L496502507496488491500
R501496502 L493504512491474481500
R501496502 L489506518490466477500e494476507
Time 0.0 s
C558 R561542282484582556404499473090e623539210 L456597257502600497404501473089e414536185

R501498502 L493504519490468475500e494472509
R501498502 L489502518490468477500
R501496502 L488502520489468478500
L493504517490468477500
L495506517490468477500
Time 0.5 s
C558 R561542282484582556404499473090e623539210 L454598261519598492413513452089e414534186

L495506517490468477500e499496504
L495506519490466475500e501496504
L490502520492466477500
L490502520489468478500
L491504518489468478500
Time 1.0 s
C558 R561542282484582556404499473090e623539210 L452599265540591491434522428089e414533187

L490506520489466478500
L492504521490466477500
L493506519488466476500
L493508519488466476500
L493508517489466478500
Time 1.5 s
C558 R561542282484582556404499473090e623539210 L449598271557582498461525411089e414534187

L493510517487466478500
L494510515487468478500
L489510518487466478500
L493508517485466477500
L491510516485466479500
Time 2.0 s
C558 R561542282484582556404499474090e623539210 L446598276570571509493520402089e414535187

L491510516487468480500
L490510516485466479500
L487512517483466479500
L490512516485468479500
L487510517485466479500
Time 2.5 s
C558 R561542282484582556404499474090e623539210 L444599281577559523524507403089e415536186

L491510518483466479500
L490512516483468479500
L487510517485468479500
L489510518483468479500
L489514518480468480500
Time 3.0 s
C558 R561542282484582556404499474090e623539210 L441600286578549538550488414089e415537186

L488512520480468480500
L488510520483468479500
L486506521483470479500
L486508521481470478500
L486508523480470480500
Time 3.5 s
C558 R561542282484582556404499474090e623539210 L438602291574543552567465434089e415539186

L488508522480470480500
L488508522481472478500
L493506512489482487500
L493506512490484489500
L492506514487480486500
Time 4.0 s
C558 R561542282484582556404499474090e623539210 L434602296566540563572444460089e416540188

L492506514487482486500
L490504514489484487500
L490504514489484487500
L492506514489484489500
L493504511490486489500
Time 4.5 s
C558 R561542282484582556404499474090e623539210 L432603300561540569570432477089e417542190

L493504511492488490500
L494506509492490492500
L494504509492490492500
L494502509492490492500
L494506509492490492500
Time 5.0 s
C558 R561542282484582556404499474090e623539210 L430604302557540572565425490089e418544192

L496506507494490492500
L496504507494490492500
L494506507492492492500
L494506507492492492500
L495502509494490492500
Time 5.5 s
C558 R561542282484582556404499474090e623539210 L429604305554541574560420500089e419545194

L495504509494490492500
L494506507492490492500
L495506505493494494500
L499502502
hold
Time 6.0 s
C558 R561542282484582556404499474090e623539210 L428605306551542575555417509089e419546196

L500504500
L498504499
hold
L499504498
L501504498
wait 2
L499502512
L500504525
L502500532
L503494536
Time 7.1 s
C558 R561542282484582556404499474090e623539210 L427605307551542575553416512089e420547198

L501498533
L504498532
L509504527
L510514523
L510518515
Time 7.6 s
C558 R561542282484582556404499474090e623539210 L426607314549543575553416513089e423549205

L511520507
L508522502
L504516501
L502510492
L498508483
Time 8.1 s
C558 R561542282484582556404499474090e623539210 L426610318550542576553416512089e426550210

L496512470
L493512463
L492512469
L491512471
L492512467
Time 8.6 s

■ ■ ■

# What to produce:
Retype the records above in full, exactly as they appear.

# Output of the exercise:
L496502507496488491500
R501496502 L493504512491474481500
R501496502 L489506518490466477500e494476507
Time 0.0 s
C558 R561542282484582556404499473090e623539210 L456597257502600497404501473089e414536185

R501498502 L493504519490468475500e494472509
R501498502 L489502518490468477500
R501496502 L488502520489468478500
L493504517490468477500
L495506517490468477500
Time 0.5 s
C558 R561542282484582556404499473090e623539210 L454598261519598492413513452089e414534186

L495506517490468477500e499496504
L495506519490466475500e501496504
L490502520492466477500
L490502520489468478500
L491504518489468478500
Time 1.0 s
C558 R561542282484582556404499473090e623539210 L452599265540591491434522428089e414533187

L490506520489466478500
L492504521490466477500
L493506519488466476500
L493508519488466476500
L493508517489466478500
Time 1.5 s
C558 R561542282484582556404499473090e623539210 L449598271557582498461525411089e414534187

L493510517487466478500
L494510515487468478500
L489510518487466478500
L493508517485466477500
L491510516485466479500
Time 2.0 s
C558 R561542282484582556404499474090e623539210 L446598276570571509493520402089e414535187

L491510516487468480500
L490510516485466479500
L487512517483466479500
L490512516485468479500
L487510517485466479500
Time 2.5 s
C558 R561542282484582556404499474090e623539210 L444599281577559523524507403089e415536186

L491510518483466479500
L490512516483468479500
L487510517485468479500
L489510518483468479500
L489514518480468480500
Time 3.0 s
C558 R561542282484582556404499474090e623539210 L441600286578549538550488414089e415537186

L488512520480468480500
L488510520483468479500
L486506521483470479500
L486508521481470478500
L486508523480470480500
Time 3.5 s
C558 R561542282484582556404499474090e623539210 L438602291574543552567465434089e415539186

L488508522480470480500
L488508522481472478500
L493506512489482487500
L493506512490484489500
L492506514487480486500
Time 4.0 s
C558 R561542282484582556404499474090e623539210 L434602296566540563572444460089e416540188

L492506514487482486500
L490504514489484487500
L490504514489484487500
L492506514489484489500
L493504511490486489500
Time 4.5 s
C558 R561542282484582556404499474090e623539210 L432603300561540569570432477089e417542190

L493504511492488490500
L494506509492490492500
L494504509492490492500
L494502509492490492500
L494506509492490492500
Time 5.0 s
C558 R561542282484582556404499474090e623539210 L430604302557540572565425490089e418544192

L496506507494490492500
L496504507494490492500
L494506507492492492500
L494506507492492492500
L495502509494490492500
Time 5.5 s
C558 R561542282484582556404499474090e623539210 L429604305554541574560420500089e419545194

L495504509494490492500
L494506507492490492500
L495506505493494494500
L499502502
hold
Time 6.0 s
C558 R561542282484582556404499474090e623539210 L428605306551542575555417509089e419546196

L500504500
L498504499
hold
L499504498
L501504498
wait 2
L499502512
L500504525
L502500532
L503494536
Time 7.1 s
C558 R561542282484582556404499474090e623539210 L427605307551542575553416512089e420547198

L501498533
L504498532
L509504527
L510514523
L510518515
Time 7.6 s
C558 R561542282484582556404499474090e623539210 L426607314549543575553416513089e423549205

L511520507
L508522502
L504516501
L502510492
L498508483
Time 8.1 s
C558 R561542282484582556404499474090e623539210 L426610318550542576553416512089e426550210

L496512470
L493512463
L492512469
L491512471
L492512467
Time 8.6 s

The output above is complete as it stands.